Britain’s two longest-serving prime ministers since the 19th century – Margaret Thatcher (11 years, 208 days) and Tony Blair (10 years, 56 days) – have at least one thing in common. They both decided to work in parliamentary terms of four years (approx) and to seek re-election on each occasion in either May or June.

They won every time – each PM adding two re-election wins to their victories from opposition.  Perhaps they recognised that voters feel happier in Spring and early Summer – and that going ‘early’ around the four-year mark, rather than deep into the fifth year, creates a positive impression of energy and boldness.

In fact, in the past 50 years, there has been only one loss for an incumbent PM going to the country in the fourth year of office – Edward Heath in February 1974 when he asked the people: ‘Who runs the country?’ and the people replied: ‘Not you’. Maybe he should have chosen May or June.

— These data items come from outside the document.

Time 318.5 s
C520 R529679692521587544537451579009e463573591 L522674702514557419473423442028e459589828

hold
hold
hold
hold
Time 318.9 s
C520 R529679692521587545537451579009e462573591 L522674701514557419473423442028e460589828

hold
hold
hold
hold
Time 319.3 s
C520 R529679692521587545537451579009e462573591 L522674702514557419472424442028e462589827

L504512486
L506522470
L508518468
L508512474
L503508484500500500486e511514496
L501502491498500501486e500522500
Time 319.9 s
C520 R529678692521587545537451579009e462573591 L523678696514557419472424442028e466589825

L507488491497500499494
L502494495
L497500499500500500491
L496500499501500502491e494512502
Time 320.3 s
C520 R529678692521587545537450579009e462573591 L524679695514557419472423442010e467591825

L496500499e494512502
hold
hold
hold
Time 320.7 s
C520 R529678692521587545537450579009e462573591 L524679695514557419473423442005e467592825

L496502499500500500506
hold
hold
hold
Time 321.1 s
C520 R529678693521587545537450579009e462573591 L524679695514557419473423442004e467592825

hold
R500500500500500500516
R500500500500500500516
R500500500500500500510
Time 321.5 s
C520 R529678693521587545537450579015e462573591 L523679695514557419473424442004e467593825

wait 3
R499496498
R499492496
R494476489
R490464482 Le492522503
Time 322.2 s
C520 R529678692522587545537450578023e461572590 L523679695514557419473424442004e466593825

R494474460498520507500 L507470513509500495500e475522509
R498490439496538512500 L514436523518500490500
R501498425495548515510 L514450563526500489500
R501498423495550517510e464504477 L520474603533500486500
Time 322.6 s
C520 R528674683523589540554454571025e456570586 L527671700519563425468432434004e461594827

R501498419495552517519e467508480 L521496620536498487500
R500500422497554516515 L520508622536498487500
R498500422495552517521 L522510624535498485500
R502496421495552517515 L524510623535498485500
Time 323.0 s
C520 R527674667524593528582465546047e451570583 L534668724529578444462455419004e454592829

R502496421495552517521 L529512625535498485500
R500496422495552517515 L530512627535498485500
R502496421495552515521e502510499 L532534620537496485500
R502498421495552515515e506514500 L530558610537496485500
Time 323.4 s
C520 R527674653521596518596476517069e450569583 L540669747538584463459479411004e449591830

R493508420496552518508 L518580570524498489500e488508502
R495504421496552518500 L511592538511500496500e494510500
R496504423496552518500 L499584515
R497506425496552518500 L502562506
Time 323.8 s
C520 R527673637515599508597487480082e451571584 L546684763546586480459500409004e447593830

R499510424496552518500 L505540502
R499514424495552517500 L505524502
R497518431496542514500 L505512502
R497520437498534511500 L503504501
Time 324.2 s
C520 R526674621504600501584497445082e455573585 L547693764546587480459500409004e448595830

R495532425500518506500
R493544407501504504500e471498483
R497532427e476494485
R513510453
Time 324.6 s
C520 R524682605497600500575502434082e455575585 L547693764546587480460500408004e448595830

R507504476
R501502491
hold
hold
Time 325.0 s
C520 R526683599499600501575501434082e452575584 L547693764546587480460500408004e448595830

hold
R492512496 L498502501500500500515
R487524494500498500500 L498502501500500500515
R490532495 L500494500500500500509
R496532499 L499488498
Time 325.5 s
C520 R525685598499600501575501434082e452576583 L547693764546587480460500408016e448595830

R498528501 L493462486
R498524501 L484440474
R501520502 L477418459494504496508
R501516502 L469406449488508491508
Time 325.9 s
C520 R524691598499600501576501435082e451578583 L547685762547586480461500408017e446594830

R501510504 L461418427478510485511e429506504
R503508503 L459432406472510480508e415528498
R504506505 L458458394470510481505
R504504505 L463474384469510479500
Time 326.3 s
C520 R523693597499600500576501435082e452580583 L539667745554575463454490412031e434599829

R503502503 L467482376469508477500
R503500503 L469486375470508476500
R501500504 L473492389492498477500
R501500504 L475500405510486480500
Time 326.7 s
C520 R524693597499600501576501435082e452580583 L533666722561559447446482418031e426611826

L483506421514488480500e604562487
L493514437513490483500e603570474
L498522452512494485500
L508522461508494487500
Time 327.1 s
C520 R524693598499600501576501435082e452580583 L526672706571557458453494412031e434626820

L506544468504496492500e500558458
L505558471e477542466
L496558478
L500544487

Also in this half-century, there were three elections after less than three years of a parliament – Harold Wilson in 1974 (eight months), Theresa May in 2017 (two years) and Boris Johnson in 2019 (approx 2.5 years) – and all returned the incumbents to office, even May who lost her majority after a terrible campaign.

Now what about the PMs who chose to cling to office like limpets on a rock well into the fifth year of a parliamentary term, as permitted by law?

There were three losses: James Callaghan in 1979, John Major in 1997 and Gordon Brown in 2010. A surprise win was John Major in 1992, scoring a personal triumph with his soapbox. Another win was David Cameron in 2015, who unexpectedly defeated both Labour and his LibDem coalition partners, perhaps helped by the Fixed Term Parliament Act (FTPA), which removed speculation about the election date.

So, that’s three losses and two wins for the fifth-year limpets – compared with seven wins and one loss for the ‘four-years-or-less’ PMs. It’s not difficult to work out which strategy is preferable.

Which brings us to Rishi Sunak.

Why on earth hasn’t he called an election in April/May/June this year? Of the 10 elections held in April/May/June over the last 50 years, seven have been successful for the incumbent. He obviously thinks an improving economy will help him later this year but the omens are not good.

If he had been really brave, Rishi could have called an election in Spring 2023, the fourth year of this parliament. His personal ratings were good before stepping up to rescue his party from the rubble of Liz Truss’s 45 days, but they started falling soon after and are terrible now. The Tory party’s ratings have also declined to record low levels. So he probably would have lost in 2023 but perhaps not by as much as he is likely to now.

The lesson for future PMs is: don’t be a limpet – and learn from the two most politically successful leaders of our age that four years is enough and April/May/June is best. Above all, be bold. And, if you want to be a true statesperson, think about introducing another FTPA – but make it four years this time, in line with parliamentary practice in many other countries.

Ladbrokes are currently quoting 1/2 for the Tories losing 201 or more seats, 6/1 for 101-150 seats lost and 20/1 for 51-100 seats lost. There may be value in the last two bets, as funny things can happen with first-past-the-post, but the odds are long for a very good reason.